Entretanto, a palavra armadura dá a idéia de defesa e, no momento em que pensamos em defesa, criamos problemas. Do que haveríamos de nos defender se Deus é Todo o Poder e Todo o Ser? Deus é um Poder Único e, por essa razão, melhor seria usar a expressão 'armadura da unicidade'.

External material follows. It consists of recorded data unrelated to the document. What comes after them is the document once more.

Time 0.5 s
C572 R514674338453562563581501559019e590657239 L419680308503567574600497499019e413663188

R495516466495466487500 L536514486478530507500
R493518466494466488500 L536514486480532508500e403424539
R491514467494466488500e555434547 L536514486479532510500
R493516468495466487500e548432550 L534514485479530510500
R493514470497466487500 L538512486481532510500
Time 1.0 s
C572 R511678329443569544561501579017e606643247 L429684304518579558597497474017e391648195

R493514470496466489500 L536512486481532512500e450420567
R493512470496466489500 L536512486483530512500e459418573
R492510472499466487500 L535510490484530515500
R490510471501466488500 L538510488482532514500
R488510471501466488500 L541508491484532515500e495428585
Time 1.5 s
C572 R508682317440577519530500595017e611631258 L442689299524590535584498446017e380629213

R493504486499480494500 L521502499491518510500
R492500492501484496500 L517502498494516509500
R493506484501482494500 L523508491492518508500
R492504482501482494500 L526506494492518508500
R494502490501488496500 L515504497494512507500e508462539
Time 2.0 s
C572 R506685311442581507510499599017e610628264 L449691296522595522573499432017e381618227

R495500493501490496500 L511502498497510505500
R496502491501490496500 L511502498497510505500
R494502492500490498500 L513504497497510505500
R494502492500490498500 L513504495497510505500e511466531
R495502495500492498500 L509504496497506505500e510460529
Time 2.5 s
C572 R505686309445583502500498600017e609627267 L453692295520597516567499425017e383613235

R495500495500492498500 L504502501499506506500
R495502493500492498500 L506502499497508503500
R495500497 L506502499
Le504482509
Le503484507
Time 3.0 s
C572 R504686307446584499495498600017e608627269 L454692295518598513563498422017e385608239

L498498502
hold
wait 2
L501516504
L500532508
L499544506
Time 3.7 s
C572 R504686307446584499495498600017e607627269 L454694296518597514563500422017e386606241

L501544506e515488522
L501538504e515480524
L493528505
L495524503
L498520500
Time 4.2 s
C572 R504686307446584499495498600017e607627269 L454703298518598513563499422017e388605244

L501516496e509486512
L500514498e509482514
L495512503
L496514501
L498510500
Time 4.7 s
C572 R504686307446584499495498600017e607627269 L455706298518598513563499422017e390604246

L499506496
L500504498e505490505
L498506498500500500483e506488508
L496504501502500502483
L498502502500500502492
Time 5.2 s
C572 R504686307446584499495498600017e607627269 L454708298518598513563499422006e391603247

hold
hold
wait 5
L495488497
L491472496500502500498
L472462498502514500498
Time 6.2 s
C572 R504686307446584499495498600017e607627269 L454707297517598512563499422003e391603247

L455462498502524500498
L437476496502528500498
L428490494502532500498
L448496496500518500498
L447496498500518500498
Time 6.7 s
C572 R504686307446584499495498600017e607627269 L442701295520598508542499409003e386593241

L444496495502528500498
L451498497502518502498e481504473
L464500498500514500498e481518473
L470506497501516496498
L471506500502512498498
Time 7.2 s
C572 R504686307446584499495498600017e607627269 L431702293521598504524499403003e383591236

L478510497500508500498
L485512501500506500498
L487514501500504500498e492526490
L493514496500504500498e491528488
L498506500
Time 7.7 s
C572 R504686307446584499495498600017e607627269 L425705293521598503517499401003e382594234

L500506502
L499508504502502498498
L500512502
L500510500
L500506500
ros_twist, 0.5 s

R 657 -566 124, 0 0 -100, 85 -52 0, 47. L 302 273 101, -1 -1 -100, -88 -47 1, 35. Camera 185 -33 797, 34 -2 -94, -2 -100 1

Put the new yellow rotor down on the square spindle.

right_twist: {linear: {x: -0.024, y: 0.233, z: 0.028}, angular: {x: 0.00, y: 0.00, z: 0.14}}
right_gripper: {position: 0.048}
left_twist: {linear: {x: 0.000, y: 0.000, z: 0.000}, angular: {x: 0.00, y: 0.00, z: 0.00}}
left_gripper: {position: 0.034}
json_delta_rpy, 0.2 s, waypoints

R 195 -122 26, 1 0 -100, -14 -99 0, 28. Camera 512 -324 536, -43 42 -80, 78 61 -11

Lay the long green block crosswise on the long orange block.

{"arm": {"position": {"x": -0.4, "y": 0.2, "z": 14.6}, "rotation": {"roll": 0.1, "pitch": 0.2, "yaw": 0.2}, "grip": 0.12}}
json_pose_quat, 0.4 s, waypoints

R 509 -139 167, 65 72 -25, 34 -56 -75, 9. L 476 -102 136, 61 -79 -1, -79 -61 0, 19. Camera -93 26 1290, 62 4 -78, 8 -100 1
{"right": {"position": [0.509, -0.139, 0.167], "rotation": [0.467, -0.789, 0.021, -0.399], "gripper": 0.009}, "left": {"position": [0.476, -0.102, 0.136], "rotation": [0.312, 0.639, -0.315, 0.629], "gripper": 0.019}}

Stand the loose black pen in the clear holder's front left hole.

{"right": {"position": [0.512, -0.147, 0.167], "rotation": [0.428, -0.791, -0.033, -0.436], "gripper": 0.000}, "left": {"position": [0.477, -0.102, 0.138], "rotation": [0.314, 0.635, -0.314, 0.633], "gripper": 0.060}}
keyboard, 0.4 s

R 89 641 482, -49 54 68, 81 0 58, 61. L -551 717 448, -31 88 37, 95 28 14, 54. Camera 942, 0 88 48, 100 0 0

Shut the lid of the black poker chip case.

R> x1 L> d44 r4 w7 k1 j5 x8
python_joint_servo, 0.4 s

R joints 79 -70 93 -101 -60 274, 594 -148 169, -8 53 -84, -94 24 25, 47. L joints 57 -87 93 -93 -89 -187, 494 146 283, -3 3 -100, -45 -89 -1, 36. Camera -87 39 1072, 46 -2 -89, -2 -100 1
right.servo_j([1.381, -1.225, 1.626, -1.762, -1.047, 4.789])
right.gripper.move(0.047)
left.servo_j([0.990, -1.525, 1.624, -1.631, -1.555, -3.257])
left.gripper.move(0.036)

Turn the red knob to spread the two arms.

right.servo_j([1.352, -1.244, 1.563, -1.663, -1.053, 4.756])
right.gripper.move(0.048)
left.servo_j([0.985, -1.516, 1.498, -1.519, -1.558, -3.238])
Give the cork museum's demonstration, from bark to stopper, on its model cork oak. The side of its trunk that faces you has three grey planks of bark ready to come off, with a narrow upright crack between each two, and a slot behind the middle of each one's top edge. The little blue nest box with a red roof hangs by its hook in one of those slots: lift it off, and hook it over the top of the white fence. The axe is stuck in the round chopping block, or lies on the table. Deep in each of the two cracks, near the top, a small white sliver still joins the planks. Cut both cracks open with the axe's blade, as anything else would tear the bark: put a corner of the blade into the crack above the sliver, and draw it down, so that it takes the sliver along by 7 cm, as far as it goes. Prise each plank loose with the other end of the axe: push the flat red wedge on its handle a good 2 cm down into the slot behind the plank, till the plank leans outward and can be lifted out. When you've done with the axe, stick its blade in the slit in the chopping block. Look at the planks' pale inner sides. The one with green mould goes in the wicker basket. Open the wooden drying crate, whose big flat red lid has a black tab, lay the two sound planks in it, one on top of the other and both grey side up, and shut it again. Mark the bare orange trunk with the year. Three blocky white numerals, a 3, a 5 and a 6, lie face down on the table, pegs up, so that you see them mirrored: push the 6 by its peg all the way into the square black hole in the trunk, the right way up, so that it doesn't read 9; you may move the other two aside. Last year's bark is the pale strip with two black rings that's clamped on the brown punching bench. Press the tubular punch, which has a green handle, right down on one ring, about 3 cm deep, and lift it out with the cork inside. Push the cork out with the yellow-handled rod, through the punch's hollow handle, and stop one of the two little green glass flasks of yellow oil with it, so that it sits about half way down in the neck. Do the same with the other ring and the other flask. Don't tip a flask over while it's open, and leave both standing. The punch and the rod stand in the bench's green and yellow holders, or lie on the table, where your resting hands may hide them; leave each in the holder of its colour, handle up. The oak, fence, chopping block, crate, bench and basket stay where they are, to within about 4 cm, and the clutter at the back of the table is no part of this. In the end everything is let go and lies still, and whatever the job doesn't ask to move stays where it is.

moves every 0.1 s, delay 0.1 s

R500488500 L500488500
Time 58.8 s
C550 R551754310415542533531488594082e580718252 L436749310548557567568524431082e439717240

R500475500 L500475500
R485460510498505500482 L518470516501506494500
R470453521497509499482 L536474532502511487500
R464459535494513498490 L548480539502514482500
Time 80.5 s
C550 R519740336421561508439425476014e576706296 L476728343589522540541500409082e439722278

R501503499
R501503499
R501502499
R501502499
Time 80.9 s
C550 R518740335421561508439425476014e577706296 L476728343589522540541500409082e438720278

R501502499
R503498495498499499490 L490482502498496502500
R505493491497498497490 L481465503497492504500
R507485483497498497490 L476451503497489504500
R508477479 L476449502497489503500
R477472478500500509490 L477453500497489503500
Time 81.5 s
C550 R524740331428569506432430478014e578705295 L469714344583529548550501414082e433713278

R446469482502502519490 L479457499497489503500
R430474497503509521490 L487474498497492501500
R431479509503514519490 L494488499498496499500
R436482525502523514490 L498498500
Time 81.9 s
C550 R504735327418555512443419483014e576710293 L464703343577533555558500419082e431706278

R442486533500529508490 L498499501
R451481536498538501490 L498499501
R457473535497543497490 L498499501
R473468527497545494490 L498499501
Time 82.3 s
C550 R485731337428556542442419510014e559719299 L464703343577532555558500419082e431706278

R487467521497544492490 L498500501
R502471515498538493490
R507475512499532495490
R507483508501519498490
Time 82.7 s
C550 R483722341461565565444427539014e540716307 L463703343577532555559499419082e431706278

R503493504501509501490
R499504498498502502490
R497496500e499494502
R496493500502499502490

Assim, não há necessidade de palavras e pensamentos, nem de armadura para nos defender ou atacar. A verdade é que somos tentados a acreditar em outra atividade! Na próxima esquina poderá haver um marginal pronto para assaltar-nos, e a nossa primeira tentação é a de empregarmos a força física ou o poder mental para dominá-lo. Mas a verdade espiritual sustenta: "Ficai em paz. A luta não é vossa." Não há outro poder senão Deus; não há outra atividade a não ser a atividade de Deus. Se a vida de uma pessoa que atingiu esse nível de iluminação é ameaçada, ela simplesmente irá rir disso tudo, porque existe apenas uma única vida, a Vida de Deus. Só a crença em duas vidas -- a de Deus e a nossa -- nos sujeita a perder esta última.
Quando falamos em Unicidade, estamos falando de Deus como o Poder Único: Um único Deus, uma Única Vida, Uma Alma, Uma Mente, Um Ser -- e mesmo Um Corpo. As aparÊncias nos fazem crer que cada um de nós tem um corpo. Todos parecemos diferentes: alguns saudáveis, outros não; alguns mais, alguns menos. Por isso, aceitamos a crença na dualidade, na existência de mais de um corpo. Se a Unicidade é a Verdade, então existe apenas um Corpo, e quanto a isso nada temos a temer. Nossa busca por Deus deve ser empreendida sempre no sentido único de 'querer entrar na Presença de Deus'; não devemos querer utilizar Deus como um meio para obter algum fim. Se Deus for buscado da forma apropriada, os fins que almejávamos certamente se converterão em acréscimos na nossa Vida. Deus é tudo o que há. Deus É.